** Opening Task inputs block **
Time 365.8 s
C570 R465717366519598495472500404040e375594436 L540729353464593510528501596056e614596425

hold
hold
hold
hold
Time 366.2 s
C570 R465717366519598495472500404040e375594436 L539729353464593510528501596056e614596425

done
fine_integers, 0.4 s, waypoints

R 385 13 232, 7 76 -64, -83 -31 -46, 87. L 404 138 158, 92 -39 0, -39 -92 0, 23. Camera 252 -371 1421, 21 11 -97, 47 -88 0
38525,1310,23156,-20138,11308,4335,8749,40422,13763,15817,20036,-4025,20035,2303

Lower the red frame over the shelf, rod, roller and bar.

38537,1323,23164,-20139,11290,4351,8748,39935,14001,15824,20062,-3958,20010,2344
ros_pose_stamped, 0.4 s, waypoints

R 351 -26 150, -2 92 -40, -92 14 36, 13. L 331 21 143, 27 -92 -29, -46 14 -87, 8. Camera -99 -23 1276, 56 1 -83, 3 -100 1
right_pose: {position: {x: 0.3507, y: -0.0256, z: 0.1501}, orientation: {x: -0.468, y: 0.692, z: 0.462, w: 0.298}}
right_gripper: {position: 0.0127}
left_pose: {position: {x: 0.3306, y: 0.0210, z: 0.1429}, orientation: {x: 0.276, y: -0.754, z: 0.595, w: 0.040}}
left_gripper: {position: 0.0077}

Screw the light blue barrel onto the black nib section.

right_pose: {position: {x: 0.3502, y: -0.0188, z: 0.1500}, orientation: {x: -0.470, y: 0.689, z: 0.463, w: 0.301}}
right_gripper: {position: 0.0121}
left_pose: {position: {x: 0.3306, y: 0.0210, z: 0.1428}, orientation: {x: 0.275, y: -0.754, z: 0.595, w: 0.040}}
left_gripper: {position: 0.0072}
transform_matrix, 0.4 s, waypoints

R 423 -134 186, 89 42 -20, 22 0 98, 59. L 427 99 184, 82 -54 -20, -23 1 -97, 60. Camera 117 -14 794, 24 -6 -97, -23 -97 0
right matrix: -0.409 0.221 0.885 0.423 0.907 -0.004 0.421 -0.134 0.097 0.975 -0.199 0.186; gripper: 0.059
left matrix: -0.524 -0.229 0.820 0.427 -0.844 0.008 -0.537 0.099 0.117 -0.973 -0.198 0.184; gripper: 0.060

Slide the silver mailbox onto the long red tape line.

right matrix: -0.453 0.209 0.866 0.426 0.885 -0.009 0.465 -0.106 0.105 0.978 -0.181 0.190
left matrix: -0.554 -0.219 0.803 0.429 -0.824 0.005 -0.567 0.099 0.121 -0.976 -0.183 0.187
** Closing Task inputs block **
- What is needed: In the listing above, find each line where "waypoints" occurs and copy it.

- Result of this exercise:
fine_integers, 0.4 s, waypoints
ros_pose_stamped, 0.4 s, waypoints
transform_matrix, 0.4 s, waypoints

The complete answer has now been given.